Let the principal be $P$, the amount be $A$, the annual interest rate be $R \%$, and the number of years be $n$.
The formula for compound interest compounded annually is: $\(A=P\left(1+\frac{R}{100}\right)^n\)$
Part 1: Find the value of $\(\left(1+\frac{R}{100}\right)\)$
Given:

$$
\(\begin{aligned}
& P=4000 \\
& A=16000 \\
& n=8 \text { years }
\end{aligned}\)
$$


Substitute these values into the formula:

$$
\(16000=4000\left(1+\frac{R}{100}\right)^8\)
$$


Divide both sides by 4000:

$$
\(\begin{aligned}
& \frac{16000}{4000}=\left(1+\frac{R}{100}\right)^8 \\
& 4=\left(1+\frac{R}{100}\right)^8
\end{aligned}\)
$$


Let $\(X=\left(1+\frac{R}{100}\right)\)$. So, $\(X^8=4\)$.
Part 2: Calculate the number of years for the second investment
Given:
New $\(P=2000\)$
New $\(A=16000\)$
The rate is still $\(R \%\)$, so $\(\left(1+\frac{R}{100}\right)\)$ is still $X$.
Let the new number of years be $\(n^{\prime}\)$.

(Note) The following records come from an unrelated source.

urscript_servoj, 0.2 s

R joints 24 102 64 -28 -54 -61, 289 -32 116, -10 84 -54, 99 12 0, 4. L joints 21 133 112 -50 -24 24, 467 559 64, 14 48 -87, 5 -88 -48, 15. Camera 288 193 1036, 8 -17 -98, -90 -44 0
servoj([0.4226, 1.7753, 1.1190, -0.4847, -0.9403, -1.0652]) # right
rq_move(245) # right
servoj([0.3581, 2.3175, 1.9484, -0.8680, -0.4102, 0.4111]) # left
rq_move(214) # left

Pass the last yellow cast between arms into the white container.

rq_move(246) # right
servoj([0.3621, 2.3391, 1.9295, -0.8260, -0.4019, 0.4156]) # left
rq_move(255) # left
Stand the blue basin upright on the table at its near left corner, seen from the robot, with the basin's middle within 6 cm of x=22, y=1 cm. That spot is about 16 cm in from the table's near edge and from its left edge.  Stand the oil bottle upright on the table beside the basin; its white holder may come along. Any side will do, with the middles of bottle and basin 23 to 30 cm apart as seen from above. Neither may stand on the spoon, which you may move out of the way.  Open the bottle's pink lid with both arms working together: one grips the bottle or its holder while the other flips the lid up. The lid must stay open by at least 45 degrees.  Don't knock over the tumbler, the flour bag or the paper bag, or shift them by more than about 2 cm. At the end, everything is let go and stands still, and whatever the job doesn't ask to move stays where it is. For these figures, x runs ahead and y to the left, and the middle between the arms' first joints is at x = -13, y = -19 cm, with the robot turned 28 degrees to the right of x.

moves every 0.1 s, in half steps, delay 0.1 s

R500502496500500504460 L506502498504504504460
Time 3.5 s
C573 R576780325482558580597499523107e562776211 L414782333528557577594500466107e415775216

Substitute these values into the formula:

$$
\(\begin{aligned}
16000 & =2000\left(1+\frac{R}{100}\right)^{n^{\prime}} \\
16000 & =2000 X^{n^{\prime}}
\end{aligned}\)
$$


Divide both sides by 2000:

$$
\(\begin{aligned}
& \frac{16000}{2000}=X^{n^{\prime}} \\
& 8=X^{n^{\prime}}
\end{aligned}\)
$$


Now we have $\(X^8=4\)$ and $\(X^{n^{\prime}}=8\)$.
We can express 8 and 4 as powers of 2 :

$$
\(\begin{aligned}
& 4=2^2 \\
& 8=2^3
\end{aligned}\)
$$


So, we have:

$$
\(\begin{aligned}
& X^8=2^2 \\
& X^{n^{\prime}}=2^3
\end{aligned}\)
$$


From $\(X^8=2^2\)$, we can find $X$ :

$$
\(X=\left(2^2\right)^{1 / 8}=2^{2 / 8}=2^{1 / 4}\)
$$


Now substitute this value of $X$ into the second equation:

$$
\(\begin{aligned}
& \left(2^{1 / 4}\right)^{n^{\prime}}=2^3 \\
& 2^{n^{\prime} / 4}=2^3
\end{aligned}\)
$$


Equating the exponents:

$$
\(\begin{aligned}
\frac{n^{\prime}}{4} & =3 \\
n^{\prime} & =3 \times 4 \\
n^{\prime} & =12
\end{aligned}\)
$$


The investment will become $\(\$ 16000\)$ in 12 years.